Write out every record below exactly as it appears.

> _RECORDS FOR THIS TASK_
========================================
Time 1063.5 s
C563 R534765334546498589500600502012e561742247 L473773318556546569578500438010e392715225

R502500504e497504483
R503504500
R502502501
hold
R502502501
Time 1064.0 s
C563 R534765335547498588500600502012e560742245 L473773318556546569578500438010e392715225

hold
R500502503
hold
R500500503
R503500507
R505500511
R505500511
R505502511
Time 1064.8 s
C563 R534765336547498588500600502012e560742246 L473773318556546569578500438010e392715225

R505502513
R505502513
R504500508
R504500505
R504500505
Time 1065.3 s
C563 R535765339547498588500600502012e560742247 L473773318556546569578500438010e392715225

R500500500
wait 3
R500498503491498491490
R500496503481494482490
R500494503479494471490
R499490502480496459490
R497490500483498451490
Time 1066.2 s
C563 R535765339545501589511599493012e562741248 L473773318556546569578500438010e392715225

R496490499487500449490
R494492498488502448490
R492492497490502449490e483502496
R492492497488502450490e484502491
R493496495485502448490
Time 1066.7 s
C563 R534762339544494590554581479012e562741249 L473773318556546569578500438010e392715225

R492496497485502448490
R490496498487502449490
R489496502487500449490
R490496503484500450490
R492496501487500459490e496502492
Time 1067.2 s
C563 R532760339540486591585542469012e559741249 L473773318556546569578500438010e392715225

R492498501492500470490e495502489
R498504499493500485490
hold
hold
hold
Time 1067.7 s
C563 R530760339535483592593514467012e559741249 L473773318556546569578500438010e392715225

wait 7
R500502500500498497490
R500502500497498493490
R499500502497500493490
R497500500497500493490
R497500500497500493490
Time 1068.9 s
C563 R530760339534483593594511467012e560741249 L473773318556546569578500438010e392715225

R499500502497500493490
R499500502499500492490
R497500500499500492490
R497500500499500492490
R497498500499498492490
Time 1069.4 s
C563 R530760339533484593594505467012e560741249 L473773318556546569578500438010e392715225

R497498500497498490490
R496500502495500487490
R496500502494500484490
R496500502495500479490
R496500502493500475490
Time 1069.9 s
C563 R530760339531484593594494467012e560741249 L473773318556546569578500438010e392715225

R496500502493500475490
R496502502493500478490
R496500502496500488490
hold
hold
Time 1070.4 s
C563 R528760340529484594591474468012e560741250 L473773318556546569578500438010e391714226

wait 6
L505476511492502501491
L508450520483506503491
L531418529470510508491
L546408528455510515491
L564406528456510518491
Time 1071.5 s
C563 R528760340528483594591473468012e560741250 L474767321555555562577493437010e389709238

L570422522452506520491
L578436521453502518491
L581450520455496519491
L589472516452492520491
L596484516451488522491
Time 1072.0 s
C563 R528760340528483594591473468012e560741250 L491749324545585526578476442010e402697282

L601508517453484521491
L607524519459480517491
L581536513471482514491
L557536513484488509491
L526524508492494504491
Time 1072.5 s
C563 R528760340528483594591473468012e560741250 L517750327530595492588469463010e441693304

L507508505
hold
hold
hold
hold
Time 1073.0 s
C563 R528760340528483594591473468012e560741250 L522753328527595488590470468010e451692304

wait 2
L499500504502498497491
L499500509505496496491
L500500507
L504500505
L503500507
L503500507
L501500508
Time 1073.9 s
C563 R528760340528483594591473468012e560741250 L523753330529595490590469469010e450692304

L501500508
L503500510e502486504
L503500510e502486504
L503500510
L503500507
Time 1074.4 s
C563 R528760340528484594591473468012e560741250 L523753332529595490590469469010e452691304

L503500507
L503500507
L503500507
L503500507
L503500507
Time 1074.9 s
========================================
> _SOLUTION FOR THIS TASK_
Time 1063.5 s
C563 R534765334546498589500600502012e561742247 L473773318556546569578500438010e392715225

R502500504e497504483
R503504500
R502502501
hold
R502502501
Time 1064.0 s
C563 R534765335547498588500600502012e560742245 L473773318556546569578500438010e392715225

hold
R500502503
hold
R500500503
R503500507
R505500511
R505500511
R505502511
Time 1064.8 s
C563 R534765336547498588500600502012e560742246 L473773318556546569578500438010e392715225

R505502513
R505502513
R504500508
R504500505
R504500505
Time 1065.3 s
C563 R535765339547498588500600502012e560742247 L473773318556546569578500438010e392715225

R500500500
wait 3
R500498503491498491490
R500496503481494482490
R500494503479494471490
R499490502480496459490
R497490500483498451490
Time 1066.2 s
C563 R535765339545501589511599493012e562741248 L473773318556546569578500438010e392715225

R496490499487500449490
R494492498488502448490
R492492497490502449490e483502496
R492492497488502450490e484502491
R493496495485502448490
Time 1066.7 s
C563 R534762339544494590554581479012e562741249 L473773318556546569578500438010e392715225

R492496497485502448490
R490496498487502449490
R489496502487500449490
R490496503484500450490
R492496501487500459490e496502492
Time 1067.2 s
C563 R532760339540486591585542469012e559741249 L473773318556546569578500438010e392715225

R492498501492500470490e495502489
R498504499493500485490
hold
hold
hold
Time 1067.7 s
C563 R530760339535483592593514467012e559741249 L473773318556546569578500438010e392715225

wait 7
R500502500500498497490
R500502500497498493490
R499500502497500493490
R497500500497500493490
R497500500497500493490
Time 1068.9 s
C563 R530760339534483593594511467012e560741249 L473773318556546569578500438010e392715225

R499500502497500493490
R499500502499500492490
R497500500499500492490
R497500500499500492490
R497498500499498492490
Time 1069.4 s
C563 R530760339533484593594505467012e560741249 L473773318556546569578500438010e392715225

R497498500497498490490
R496500502495500487490
R496500502494500484490
R496500502495500479490
R496500502493500475490
Time 1069.9 s
C563 R530760339531484593594494467012e560741249 L473773318556546569578500438010e392715225

R496500502493500475490
R496502502493500478490
R496500502496500488490
hold
hold
Time 1070.4 s
C563 R528760340529484594591474468012e560741250 L473773318556546569578500438010e391714226

wait 6
L505476511492502501491
L508450520483506503491
L531418529470510508491
L546408528455510515491
L564406528456510518491
Time 1071.5 s
C563 R528760340528483594591473468012e560741250 L474767321555555562577493437010e389709238

L570422522452506520491
L578436521453502518491
L581450520455496519491
L589472516452492520491
L596484516451488522491
Time 1072.0 s
C563 R528760340528483594591473468012e560741250 L491749324545585526578476442010e402697282

L601508517453484521491
L607524519459480517491
L581536513471482514491
L557536513484488509491
L526524508492494504491
Time 1072.5 s
C563 R528760340528483594591473468012e560741250 L517750327530595492588469463010e441693304

L507508505
hold
hold
hold
hold
Time 1073.0 s
C563 R528760340528483594591473468012e560741250 L522753328527595488590470468010e451692304

wait 2
L499500504502498497491
L499500509505496496491
L500500507
L504500505
L503500507
L503500507
L501500508
Time 1073.9 s
C563 R528760340528483594591473468012e560741250 L523753330529595490590469469010e450692304

L501500508
L503500510e502486504
L503500510e502486504
L503500510
L503500507
Time 1074.4 s
C563 R528760340528484594591473468012e560741250 L523753332529595490590469469010e452691304

L503500507
L503500507
L503500507
L503500507
L503500507
Time 1074.9 s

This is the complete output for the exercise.